A BRIEF HISTORY OF MILFORD, MICHIGAN

                                                                by Barbara Young

Milford began at a point where Pettibone Creek flows into the Huron River. It started when the Ruggles Brothers, Elizur and Stanley, built a sawmill on the Huron River in 1832. Elizur went into farming and sold his share to his brother Stanley in 1834 and Stanley sold to the Armstrong Brothers in 1836. They added a gristmill across the river in 1839. Elizur’s farm was south of Atlantic Street and east and north of the river. He later platted the farm in 1872 and the houses now there were built in the 1870s and later. This area was called “Egypt” in the 19th and early 20th century. Elizur’s farmhouse still stands.


The Huron River, and Pettibone Creek flowing into it, provided waterpower for the 14 mills built in the area in the 19th and 20th centuries. Luman Fuller built the first gristmill on the Huron in 1834, where Peters’ bridge is now. This later became the Peters Mill. There were also a woolen mill, a cooperage and a tannery in that complex. The first street connected the Ruggles saw mill and the Fuller grist mill and is now called Huron Street.

Jabesh Mead platted part of South Milford, called Mead’s Addition, in 1836. The same year he and his brother-in-law, Ansley Arms, built the first store, Mead & Arms, just west of the Public Square, where Dr.

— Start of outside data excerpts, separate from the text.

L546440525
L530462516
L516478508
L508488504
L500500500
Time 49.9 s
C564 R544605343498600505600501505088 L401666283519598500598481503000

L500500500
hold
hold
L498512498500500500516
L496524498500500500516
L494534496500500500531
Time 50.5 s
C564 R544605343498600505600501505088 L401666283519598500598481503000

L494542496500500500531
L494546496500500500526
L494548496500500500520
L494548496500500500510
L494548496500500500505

Ridings’ dentist office now stands. This first store was moved three times and ended up on the Huron River (where it may still be seen). The business moved north of the river, occupying several different buildings, and is still in business. Arms also had built, in 1836, the first frame house in Milford Village. It still stands, southwest of the fire station.

Settlement north of the river began shortly after that of South Milford. In 1836 Aaron Phelps built a dam on Pettibone Creek and created the Lower Mill Pond, building a sawmill and distillery at its foot. The Upper Mill Pond was developed in 1845, and had at least five different mills on it.
Milford was established as a township in 1835, and then, on April 12, 1869, Milford Village was incorporated. The main concerns of the first Village Council were streets and sidewalks and the formation of a fire department

The local weekly newspaper, The Milford Times, was founded in 1871 by Isaac Jackson. It continues to this day and is the oldest contin-uously published newspaper in Oakland County.
The coming of the Flint & Pere Marquette Railroad in 1871 spurred growth and vitality by supplying a route for the marketing of farm produce. Hotels, stores, saloons, and homes were needed for the expanding community and much building took place in the 1870's and 1880's. Fire protection became a concern and the last quarter of the Nineteenth Century saw the beginning of a fire department and, in 1895, a community water works.

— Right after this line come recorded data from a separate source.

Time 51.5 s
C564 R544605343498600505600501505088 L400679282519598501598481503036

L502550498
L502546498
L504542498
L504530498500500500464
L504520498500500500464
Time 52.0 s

The presence of the waterpower allowed Milford to become one of the earliest communities in Michigan to have a system of electric lights, in 1892. A dynamo was placed in the old Fuller-Peters gristmill and electricity was generated. In 1911 a new dam was built further down the river, creating what is now known as Hubbell Pond, and the old mill was demolished. Electricity was then used for more than just lighting. Tele-phones had already appeared in 1883.

Growth slowed, even decreased, in the last decades of the Nineteenth Century. Small industries were established; some succeeded, some failed. Then, as now, efforts were made to attract businesses to Milford, with varying success. Buggies, sausages, door knobs, window screens, cultivators, bath tubs, toilet seats, dried apples, Kentucky jeans, fine furniture, carburetors, honey, jam, whiskey, flour--all were manu-factured in Milford at one time or another.

The invention of the automobile had a great effect on Milford. Mr. Bacon brought the first car to Milford in 1900 and after that car dealer-ships, gas stations, car repair businesses and even several businesses manufacturing car parts came into being. Frank Orvis even invented a car in 1917. General Motors put in its Proving Ground in 1928, creating jobs and bringing in new residents. Henry Ford built a factory by the upper millpond in 1938, using hydroelectric power from the same waterpower that had run Milford since 1832, to manufacture carburetors for Ford automobiles.
In recent years has come a large influx of residents who have found, as did the author of an 1877 History of Oakland County, "a landscape of wondrous beauty, and one well worth the pencil of the artist."

The history of Milford is not the story of national heroes and mighty events. It is rather a living model of how Michigan villages developed in the Nineteenth and Twentieth Centuries. Much of its history is still evident in its surviving structures and existing millponds. Its fabric gives us a sense of character and identity and builds a bridge from our past through our present and into our future.